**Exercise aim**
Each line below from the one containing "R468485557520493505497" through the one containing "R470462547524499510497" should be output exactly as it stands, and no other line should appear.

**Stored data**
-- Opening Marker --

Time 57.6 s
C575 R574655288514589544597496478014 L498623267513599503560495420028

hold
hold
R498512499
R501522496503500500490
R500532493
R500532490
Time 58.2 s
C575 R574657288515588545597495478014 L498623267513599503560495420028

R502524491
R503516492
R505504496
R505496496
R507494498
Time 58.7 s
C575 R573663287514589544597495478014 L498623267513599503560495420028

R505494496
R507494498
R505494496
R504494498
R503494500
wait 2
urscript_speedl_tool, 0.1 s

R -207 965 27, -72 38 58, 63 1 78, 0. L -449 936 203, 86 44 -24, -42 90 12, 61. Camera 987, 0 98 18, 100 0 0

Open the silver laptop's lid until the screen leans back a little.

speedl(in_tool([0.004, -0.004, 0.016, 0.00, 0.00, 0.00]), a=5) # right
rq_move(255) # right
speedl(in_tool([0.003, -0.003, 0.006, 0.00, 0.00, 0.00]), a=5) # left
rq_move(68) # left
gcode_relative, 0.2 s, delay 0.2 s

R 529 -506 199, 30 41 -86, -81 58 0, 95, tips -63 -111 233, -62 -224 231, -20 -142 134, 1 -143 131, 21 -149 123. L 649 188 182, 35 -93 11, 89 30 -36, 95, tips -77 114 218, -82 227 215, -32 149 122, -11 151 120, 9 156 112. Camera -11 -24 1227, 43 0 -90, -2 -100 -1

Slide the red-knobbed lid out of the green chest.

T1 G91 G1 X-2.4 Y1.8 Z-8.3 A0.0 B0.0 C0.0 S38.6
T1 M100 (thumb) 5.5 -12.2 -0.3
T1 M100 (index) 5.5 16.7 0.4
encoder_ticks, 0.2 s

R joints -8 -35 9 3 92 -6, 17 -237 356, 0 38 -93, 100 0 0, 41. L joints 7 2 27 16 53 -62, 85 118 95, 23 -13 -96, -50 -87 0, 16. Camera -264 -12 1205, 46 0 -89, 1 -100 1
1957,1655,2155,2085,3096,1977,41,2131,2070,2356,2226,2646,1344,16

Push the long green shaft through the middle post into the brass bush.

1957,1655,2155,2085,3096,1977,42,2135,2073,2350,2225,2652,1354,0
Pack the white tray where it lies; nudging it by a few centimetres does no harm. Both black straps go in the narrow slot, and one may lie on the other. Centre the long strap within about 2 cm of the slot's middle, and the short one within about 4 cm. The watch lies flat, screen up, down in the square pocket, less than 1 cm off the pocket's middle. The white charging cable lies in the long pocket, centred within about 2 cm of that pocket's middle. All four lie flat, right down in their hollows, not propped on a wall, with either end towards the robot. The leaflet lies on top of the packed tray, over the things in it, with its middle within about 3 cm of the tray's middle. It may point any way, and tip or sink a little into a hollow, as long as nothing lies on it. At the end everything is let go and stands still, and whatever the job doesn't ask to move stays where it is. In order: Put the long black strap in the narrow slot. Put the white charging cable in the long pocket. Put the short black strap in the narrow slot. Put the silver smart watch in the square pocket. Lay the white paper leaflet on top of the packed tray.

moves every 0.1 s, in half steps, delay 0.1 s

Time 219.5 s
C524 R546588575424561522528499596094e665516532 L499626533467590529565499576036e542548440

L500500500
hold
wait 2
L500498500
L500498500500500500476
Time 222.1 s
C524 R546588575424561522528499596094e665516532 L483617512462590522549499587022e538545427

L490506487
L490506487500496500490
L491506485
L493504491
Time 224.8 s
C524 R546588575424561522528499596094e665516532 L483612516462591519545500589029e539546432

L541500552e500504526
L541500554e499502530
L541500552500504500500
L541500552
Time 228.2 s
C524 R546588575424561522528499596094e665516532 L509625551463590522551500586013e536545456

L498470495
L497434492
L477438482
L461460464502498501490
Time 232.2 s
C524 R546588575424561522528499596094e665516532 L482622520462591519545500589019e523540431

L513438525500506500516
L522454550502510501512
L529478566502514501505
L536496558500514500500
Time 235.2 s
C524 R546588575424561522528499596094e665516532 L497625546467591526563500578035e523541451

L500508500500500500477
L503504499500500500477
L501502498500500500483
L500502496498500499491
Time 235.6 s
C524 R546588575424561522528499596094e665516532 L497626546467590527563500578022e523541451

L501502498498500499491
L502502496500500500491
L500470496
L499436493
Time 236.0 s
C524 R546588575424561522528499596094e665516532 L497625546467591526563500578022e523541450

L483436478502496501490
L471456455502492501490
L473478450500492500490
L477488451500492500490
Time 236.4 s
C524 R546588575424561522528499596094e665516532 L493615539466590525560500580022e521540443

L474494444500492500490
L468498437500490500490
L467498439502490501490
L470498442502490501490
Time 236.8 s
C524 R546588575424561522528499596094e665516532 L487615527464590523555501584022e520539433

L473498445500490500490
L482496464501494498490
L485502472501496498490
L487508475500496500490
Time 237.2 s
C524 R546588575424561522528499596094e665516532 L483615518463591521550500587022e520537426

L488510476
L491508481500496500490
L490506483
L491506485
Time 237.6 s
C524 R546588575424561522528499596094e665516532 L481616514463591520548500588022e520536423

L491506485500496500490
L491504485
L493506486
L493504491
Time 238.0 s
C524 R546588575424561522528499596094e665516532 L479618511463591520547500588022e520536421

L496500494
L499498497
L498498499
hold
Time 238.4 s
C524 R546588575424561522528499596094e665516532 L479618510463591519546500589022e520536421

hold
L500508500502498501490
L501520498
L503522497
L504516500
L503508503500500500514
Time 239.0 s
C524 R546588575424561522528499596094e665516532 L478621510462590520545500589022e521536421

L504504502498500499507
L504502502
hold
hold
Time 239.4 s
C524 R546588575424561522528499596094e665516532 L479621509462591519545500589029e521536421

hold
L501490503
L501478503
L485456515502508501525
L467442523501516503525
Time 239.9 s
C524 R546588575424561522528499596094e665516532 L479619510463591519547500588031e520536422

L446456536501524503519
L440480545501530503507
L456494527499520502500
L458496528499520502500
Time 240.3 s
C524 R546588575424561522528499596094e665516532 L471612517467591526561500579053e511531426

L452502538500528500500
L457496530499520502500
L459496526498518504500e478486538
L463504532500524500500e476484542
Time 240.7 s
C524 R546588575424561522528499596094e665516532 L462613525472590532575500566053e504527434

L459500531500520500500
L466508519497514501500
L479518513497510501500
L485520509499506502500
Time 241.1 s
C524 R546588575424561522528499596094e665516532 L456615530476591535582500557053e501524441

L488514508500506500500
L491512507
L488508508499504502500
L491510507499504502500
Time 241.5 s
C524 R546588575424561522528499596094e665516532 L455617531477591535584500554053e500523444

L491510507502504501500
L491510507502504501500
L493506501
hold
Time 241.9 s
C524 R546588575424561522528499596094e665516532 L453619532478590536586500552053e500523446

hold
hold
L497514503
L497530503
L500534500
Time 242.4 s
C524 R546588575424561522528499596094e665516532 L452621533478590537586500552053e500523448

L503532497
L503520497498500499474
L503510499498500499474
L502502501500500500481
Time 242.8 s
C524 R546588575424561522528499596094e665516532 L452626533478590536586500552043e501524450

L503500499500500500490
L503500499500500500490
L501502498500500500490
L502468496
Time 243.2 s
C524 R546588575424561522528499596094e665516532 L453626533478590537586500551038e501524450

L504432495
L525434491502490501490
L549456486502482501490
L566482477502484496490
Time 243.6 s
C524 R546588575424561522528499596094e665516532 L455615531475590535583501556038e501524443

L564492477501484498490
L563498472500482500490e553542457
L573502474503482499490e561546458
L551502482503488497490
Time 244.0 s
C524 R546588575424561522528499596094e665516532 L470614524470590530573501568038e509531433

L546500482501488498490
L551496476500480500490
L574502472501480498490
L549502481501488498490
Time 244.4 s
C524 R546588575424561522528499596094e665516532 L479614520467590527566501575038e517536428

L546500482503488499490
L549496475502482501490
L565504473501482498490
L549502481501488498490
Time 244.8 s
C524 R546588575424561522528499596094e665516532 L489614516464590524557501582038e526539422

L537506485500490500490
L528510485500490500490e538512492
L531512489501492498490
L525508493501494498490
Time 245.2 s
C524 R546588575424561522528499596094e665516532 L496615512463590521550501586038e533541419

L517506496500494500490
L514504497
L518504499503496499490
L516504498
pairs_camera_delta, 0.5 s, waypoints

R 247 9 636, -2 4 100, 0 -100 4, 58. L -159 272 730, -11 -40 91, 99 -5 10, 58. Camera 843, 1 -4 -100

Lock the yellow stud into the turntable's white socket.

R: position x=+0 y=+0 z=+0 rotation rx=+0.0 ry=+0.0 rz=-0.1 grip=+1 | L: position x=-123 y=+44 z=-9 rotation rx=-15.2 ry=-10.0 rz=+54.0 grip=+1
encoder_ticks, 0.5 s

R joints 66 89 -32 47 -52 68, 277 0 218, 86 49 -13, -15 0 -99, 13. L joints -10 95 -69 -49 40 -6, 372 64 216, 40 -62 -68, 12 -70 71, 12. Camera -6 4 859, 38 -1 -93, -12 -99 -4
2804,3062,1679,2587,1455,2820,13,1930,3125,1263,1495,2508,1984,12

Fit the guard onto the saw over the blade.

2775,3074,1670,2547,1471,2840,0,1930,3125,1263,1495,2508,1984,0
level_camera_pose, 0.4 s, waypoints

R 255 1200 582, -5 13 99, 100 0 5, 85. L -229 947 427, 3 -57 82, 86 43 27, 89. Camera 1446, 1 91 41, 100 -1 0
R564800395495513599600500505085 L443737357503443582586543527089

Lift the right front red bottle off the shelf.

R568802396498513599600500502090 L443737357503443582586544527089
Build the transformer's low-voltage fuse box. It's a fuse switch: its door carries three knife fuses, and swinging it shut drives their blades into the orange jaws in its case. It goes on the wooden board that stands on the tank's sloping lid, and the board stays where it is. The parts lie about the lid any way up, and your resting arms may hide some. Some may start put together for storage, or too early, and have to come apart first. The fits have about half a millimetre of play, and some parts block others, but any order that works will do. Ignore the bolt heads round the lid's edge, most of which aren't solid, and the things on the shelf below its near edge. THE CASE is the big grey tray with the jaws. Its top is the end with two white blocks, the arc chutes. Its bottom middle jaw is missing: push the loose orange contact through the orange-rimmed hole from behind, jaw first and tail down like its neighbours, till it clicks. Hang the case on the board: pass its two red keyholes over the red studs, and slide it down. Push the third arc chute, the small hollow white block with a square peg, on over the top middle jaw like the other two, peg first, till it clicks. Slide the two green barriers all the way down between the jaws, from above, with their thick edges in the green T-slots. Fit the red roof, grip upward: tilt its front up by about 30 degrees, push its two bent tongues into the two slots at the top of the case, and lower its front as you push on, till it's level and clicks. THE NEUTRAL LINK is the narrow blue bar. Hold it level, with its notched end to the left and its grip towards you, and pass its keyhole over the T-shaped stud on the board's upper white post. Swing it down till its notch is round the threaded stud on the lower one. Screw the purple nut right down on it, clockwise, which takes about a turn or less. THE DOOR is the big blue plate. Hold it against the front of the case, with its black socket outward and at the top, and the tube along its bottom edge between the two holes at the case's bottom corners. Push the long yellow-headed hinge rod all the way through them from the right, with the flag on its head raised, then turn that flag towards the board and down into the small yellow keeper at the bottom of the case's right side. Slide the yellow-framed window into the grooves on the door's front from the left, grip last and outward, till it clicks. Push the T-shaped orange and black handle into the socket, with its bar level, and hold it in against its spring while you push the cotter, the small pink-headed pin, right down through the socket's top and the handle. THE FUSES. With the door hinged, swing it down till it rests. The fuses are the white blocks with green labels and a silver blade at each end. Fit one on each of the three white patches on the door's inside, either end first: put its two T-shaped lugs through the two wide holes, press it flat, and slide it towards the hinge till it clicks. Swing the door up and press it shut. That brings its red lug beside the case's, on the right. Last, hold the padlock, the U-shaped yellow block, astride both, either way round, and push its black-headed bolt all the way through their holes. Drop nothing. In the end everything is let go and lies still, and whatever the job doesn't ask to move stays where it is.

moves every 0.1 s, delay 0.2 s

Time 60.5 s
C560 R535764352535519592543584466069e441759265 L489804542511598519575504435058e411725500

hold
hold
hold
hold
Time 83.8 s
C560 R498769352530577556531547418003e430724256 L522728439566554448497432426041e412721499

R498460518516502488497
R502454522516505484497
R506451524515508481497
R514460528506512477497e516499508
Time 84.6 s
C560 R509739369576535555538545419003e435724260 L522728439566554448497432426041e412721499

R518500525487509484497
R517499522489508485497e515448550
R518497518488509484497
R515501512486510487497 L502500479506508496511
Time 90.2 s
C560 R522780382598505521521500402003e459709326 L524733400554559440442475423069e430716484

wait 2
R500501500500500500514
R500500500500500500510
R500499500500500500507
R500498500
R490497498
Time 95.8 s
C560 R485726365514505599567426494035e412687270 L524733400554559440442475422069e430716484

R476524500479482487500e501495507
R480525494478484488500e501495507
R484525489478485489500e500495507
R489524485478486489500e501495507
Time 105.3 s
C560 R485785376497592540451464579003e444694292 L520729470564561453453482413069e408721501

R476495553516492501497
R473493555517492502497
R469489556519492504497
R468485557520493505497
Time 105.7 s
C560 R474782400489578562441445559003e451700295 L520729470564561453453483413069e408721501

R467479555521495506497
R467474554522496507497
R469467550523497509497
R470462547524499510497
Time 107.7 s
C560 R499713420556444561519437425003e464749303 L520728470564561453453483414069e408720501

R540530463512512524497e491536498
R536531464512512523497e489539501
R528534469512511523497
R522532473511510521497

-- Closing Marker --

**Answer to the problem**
R468485557520493505497
Time 105.7 s
C560 R474782400489578562441445559003e451700295 L520729470564561453453483413069e408721501

R467479555521495506497
R467474554522496507497
R469467550523497509497
R470462547524499510497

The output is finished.